# Impact of Major RF Impairments on mm-wave Communications using OFDM   Waveforms

**Authors:** Yaning Zou, Per Zetterberg, Ulf Gustavsson, Tommy Svensson, Ali Zaidi,, Tobias Kadur, Wolfgang Rave, and Gerhard Fettweis

arXiv: 1705.04944 · 2017-05-16

## TL;DR

This paper investigates how RF impairments like phase noise, non-linearity, and I/Q imbalance affect mm-wave OFDM communication links, revealing robustness to impairments but highlighting phase noise as a critical factor for high-order modulation.

## Contribution

It provides comprehensive models for joint RF impairments in mm-wave OFDM systems and evaluates their impact on channel estimation and link performance through simulations.

## Key findings

- System is generally robust to RF impairments.
- Phase noise significantly affects high-order modulation.
- ICI from phase noise can limit system performance.

## Abstract

In this paper, we study the joint impact of three major RF im-pairments, namely, oscillator phase noise, power amplifier non-linearity and I/Q imbalance on the performance of a mm-wave communication link based on OFDM modulation.
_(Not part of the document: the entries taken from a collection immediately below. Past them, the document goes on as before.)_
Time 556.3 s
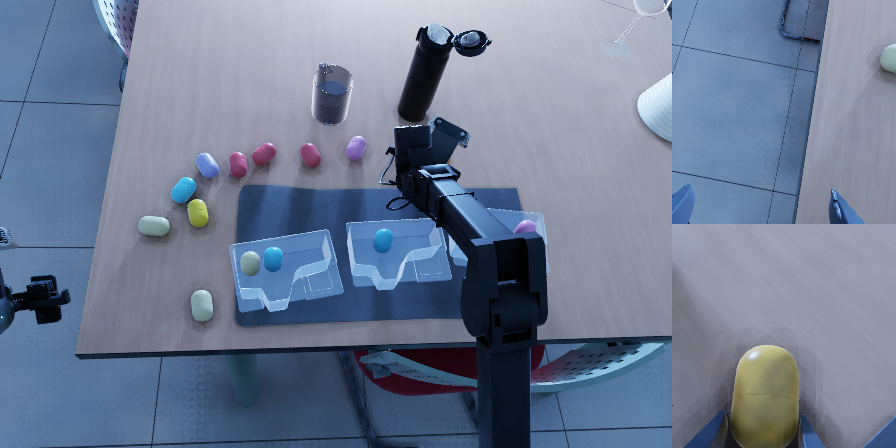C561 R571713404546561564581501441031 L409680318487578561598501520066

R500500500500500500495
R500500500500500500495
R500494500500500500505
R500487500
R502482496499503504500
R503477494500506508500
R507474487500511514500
General im-pairment models are first derived for describing the joint effects in each TX, each RX as well as a mm-wave communication link. Based on the obtained signal models and initial air interface de-sign from the mmMAGIC project, we numerically evaluate the impact of RF impairments on channel estimation in terms of channel-to-noise ratio (CNR) and also channel fluctuation due to common phase error (CPE) caused by phase noise within the channel coherence time. Then the impact on the link performance in terms of maximum sum rate is evaluated using extensive com-puter simulations. The simulation results show that the used air interface design is generally robust to the presence of RF impair-ments. With regard to the use of high order modulation alphabet and implementation of low-power and low-cost RF transceivers in mm-wave communication, special attention needs to be paid on phase noise where the inter-carrier-interference (ICI) can become a major limiting factor.